The Bahraini regulator also raised the overnight deposit rate to 4.5%, the four-week deposit rate to 5.5% and the lending rate to 6%.

“The CBB will continue to monitor developments in global and local markets closely with a view to taking any further action necessary to maintain the Kingdom’s monetary and financial stability,” it says.

This Qatar Central Bank It also raised the repo rate by 75 basis points to 4.75%. It raised the deposit rate by three-quarters of a percentage point to 4.5%, and the lending rate similarly increased by 5%.

last month, International Monetary Fund The global cost of living crisis has warned of a global cost of living crisis as the world economy continues to be reeling from the war in Ukraine, soaring inflation and a slowdown in China.

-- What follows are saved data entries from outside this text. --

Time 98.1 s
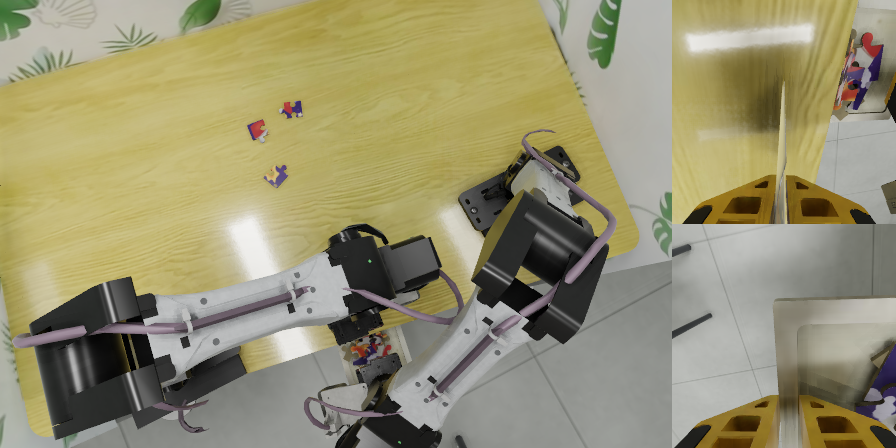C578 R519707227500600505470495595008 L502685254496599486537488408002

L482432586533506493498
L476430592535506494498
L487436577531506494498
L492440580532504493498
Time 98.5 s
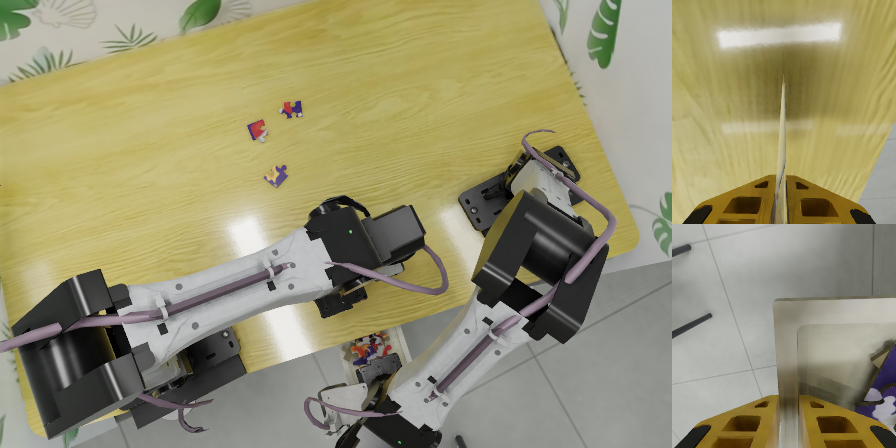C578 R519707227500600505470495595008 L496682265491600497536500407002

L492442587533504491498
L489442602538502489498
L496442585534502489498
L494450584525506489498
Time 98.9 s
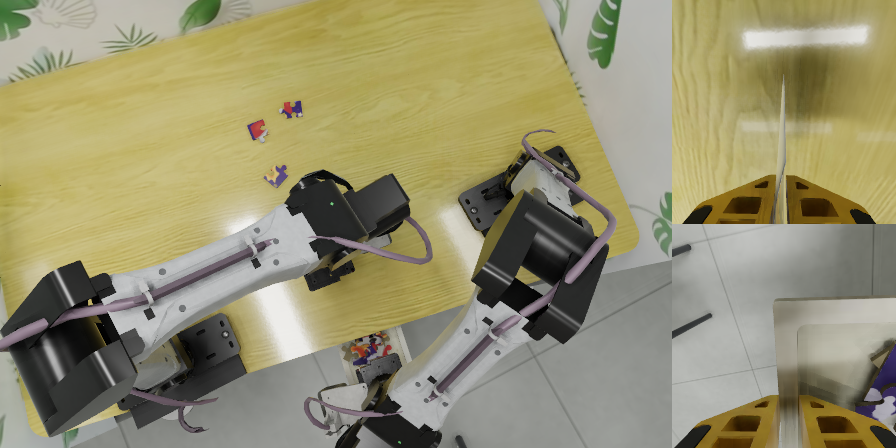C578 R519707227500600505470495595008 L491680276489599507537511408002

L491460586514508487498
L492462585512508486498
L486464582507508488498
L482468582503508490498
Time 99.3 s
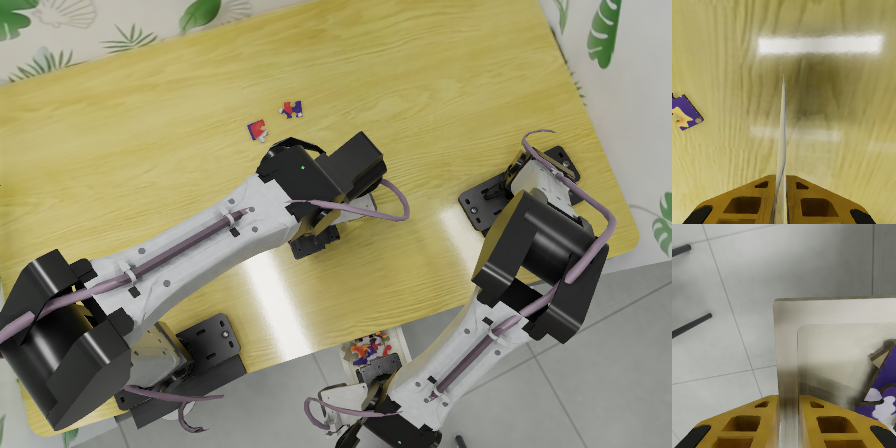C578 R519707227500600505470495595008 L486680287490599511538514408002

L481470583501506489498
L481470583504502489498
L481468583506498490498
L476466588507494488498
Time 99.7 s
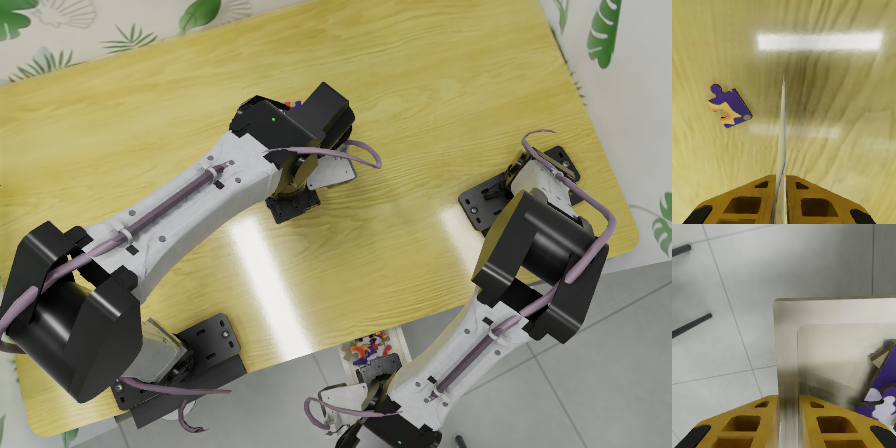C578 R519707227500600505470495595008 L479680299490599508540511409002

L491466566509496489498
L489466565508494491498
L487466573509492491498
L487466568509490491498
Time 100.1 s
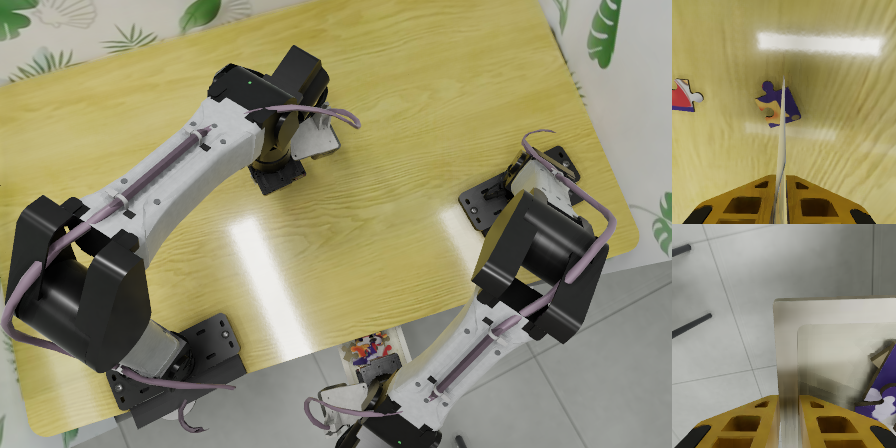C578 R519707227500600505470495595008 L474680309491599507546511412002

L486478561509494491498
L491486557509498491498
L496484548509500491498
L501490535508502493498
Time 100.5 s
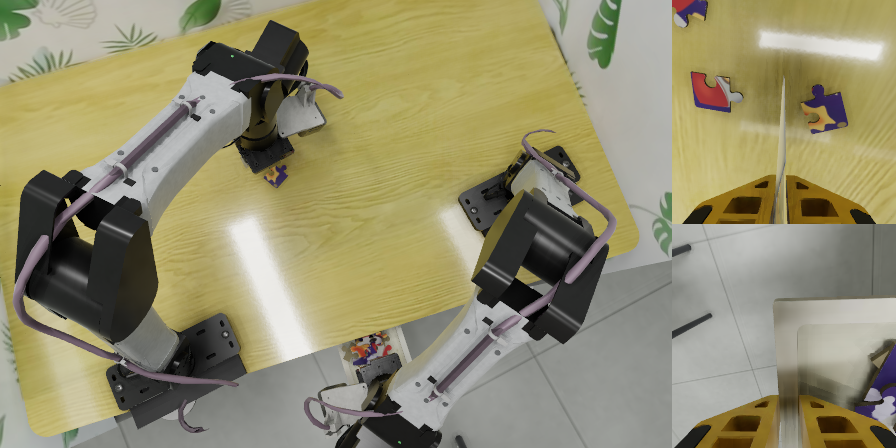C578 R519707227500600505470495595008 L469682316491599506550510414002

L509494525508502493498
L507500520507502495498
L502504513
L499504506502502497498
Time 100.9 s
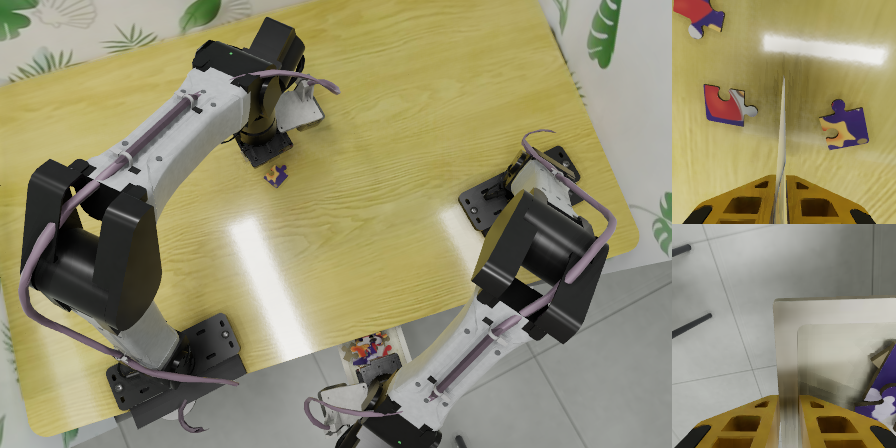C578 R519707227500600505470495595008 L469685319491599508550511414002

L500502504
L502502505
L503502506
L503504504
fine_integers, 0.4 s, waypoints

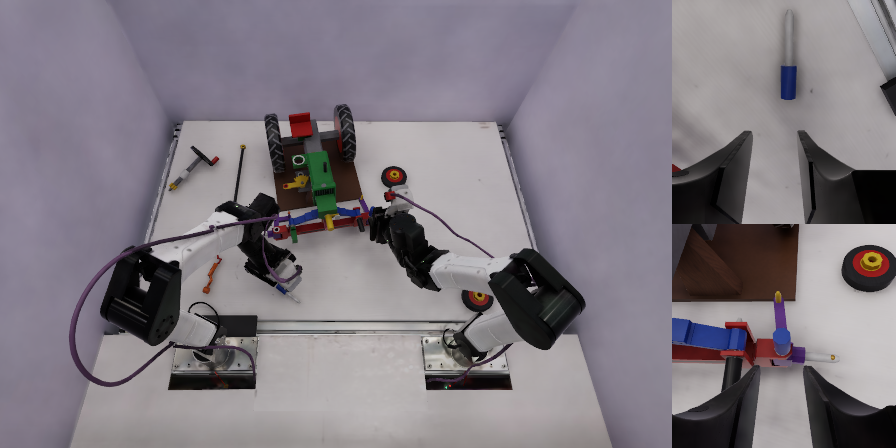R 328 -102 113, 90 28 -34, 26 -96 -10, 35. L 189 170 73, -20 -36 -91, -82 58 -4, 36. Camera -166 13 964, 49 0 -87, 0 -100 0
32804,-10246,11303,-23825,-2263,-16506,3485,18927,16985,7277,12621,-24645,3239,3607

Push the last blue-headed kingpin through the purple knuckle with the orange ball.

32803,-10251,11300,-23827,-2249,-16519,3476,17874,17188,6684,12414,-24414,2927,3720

After growing 6% in 2021, the fund maintained its global economic forecast for this year at 3.2%, but lowered its forecast for 2023 to 2.7%, 0.2 percentage points lower than its July forecast.

Federal Reserve Chairman Jerome Powell said it was too early to consider a pause in interest rate hikes.AFP

A stronger dollar has pushed up global import prices and food costs, and rising inflation has prompted central banks around the world to raise interest rates as they tighten monetary policy to restore price stability.

Soaring oil and gas prices have also added to already rising inflation.

Brent, the benchmark for more than two-thirds of the world’s crude oil, rose below $140 a barrel in March. It is down about 30% from its June high and is trading above $90 a barrel.

The impact on economic growth of higher energy prices and lower consumer purchasing power also hit U.S. stocks, sending the market into a bear market.

This Russia-Ukraine conflict Adding to the coronavirus-induced economic slowdown, upending commodity markets and disrupting global trade, will keep food and energy prices at “all-time highs” until 2024, World Bank May said.